Sedangkan jika membentuk sudut dengan arah medan magnet luar, orang
tersebut akan terputar. Medan magnet yang dipancarkan bisa menginduksi,
mengimbas orang lain, sehingga tampak seperti menyedot atau memutar
tubuh orang lain tanpa menyentuhnya. Hal ini juga bisa terjadi dalam
praktek penyembuhan orang lain.
Pancaran gelombang elektromagnetik dari tubuh seseorang yang darahnya
terpolarisasi, menghasilkan pancaran tenaga (panas) dan aura.
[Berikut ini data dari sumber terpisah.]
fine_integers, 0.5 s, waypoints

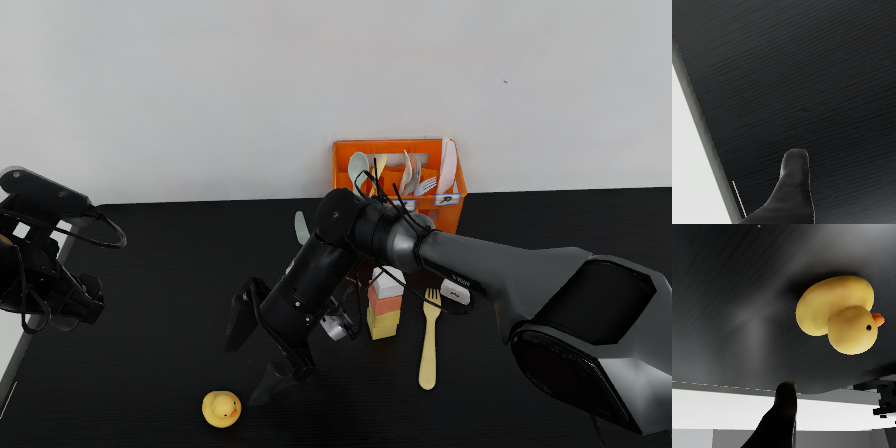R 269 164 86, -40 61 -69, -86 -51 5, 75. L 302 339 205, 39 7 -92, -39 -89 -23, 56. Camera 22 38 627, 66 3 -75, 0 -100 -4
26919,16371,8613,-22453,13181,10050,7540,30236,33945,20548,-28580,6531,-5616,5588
Pancaran
ini dapat “dilihat” oleh orang lain melalui suatu “tuning” yaitu
interferensi dan resonansi dari dua gelombang yang berasal dari kedua
orang tadi ketika frekuensinya sama. Interferensi ini menjadi jalan
masuknya informasi antar kedua orang tadi. Bila jaraknya jauh, disebut
telepati. Sedangkan fenomena biologis akibat terpolarisasinya darah
adalah antara lain:
1. Darah yang molekulnya teratur, terpolarisasi, akan mudah
dioksidasi, dibersihkan dari sel-sel asing dan sel-sel organ tubuh yang
rusak akan mudah dibangun kembali dengan sari makanan yang dibawa oleh
darah. Ini berarti lancarnya metabolisme. Darah yang tidak
terpolarisasi, susunannya tidak teratur dan disela-selanya sering
bersarang sel-sel asing, bakteri, virus sehingga sukar dioksidasi.
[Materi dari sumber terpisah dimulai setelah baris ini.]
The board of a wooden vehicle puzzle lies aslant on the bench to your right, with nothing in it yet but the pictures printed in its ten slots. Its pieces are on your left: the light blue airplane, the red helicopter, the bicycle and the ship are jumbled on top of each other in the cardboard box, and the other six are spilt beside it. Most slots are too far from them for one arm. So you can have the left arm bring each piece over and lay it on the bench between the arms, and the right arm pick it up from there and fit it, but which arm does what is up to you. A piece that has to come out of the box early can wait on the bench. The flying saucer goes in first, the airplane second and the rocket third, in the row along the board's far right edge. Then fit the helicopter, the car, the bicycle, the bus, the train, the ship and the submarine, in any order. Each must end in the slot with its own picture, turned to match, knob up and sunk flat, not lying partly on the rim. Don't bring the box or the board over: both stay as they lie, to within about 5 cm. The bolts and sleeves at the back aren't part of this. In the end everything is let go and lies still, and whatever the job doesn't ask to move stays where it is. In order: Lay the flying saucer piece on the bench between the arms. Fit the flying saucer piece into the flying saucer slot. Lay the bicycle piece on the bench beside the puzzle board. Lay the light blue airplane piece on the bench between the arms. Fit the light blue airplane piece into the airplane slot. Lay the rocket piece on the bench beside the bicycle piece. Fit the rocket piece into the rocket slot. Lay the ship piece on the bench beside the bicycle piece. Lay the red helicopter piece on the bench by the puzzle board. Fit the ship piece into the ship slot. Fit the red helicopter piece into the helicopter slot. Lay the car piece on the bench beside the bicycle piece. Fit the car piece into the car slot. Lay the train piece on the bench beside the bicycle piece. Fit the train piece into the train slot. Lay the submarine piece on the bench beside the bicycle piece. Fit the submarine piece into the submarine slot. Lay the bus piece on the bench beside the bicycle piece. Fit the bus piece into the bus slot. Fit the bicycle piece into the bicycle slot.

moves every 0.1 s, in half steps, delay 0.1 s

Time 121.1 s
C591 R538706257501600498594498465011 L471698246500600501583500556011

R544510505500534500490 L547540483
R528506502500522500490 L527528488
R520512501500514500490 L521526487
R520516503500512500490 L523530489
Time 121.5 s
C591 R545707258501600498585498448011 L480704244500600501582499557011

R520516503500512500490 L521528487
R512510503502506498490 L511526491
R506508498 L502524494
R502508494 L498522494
2. Debu elektrostatik dari luar tubuh, terutama debu virus atau kuman
penyakit akan terlempar sebelum menyentuh tubuh, karena ditolak oleh
medan magnet tubuh.
Secara fisika, suatu medan magnet terpolarisasi yang mengandung
energi dan informasi dapat disimpan dalam zat yang juga magnetik.
Contohnya penyimpanan data dalam pita kaset musik, disket komputer,
compact disk, dsb. Penyimpanan tenaga dalam dapat bersifat sementara
maupun permanen. Prosesnya berlangsung dengan jalan pengimbasan pada zat
magnetik melalui kekuatan pikiran. Adapun zat magnetik yang baik untuk
penyimpanan tersebut antara lain oksigen (02), darah, tanah liat,
kristal, logam kelompok besi, kumparan logam (solenoid) dan air (H20).